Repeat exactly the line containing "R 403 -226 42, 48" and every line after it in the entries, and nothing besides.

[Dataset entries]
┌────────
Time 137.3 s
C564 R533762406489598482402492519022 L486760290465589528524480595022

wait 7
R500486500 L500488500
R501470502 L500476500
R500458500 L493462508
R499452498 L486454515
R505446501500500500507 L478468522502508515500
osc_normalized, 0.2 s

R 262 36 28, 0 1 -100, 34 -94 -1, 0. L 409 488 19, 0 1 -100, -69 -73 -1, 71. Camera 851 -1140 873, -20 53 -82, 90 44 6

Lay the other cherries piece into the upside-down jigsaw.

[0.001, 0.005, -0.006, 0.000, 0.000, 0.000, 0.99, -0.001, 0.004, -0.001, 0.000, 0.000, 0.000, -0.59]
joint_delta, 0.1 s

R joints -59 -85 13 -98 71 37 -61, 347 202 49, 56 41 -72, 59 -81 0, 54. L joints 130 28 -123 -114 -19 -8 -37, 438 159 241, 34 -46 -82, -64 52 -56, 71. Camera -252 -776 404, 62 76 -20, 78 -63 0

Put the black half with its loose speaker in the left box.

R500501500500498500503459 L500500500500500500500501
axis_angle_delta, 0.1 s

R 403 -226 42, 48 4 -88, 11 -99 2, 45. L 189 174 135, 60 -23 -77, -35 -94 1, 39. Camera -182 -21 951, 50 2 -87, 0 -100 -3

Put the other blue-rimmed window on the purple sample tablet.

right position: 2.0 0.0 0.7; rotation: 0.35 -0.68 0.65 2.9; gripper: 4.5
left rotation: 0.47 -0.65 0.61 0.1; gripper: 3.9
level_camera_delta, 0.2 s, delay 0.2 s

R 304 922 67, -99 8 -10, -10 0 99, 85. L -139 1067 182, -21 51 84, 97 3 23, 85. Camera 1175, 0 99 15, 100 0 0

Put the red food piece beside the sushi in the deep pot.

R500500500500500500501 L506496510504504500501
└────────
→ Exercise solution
R 403 -226 42, 48 4 -88, 11 -99 2, 45. L 189 174 135, 60 -23 -77, -35 -94 1, 39. Camera -182 -21 951, 50 2 -87, 0 -100 -3

Put the other blue-rimmed window on the purple sample tablet.

right position: 2.0 0.0 0.7; rotation: 0.35 -0.68 0.65 2.9; gripper: 4.5
left rotation: 0.47 -0.65 0.61 0.1; gripper: 3.9
level_camera_delta, 0.2 s, delay 0.2 s

R 304 922 67, -99 8 -10, -10 0 99, 85. L -139 1067 182, -21 51 84, 97 3 23, 85. Camera 1175, 0 99 15, 100 0 0

Put the red food piece beside the sushi in the deep pot.

R500500500500500500501 L506496510504504500501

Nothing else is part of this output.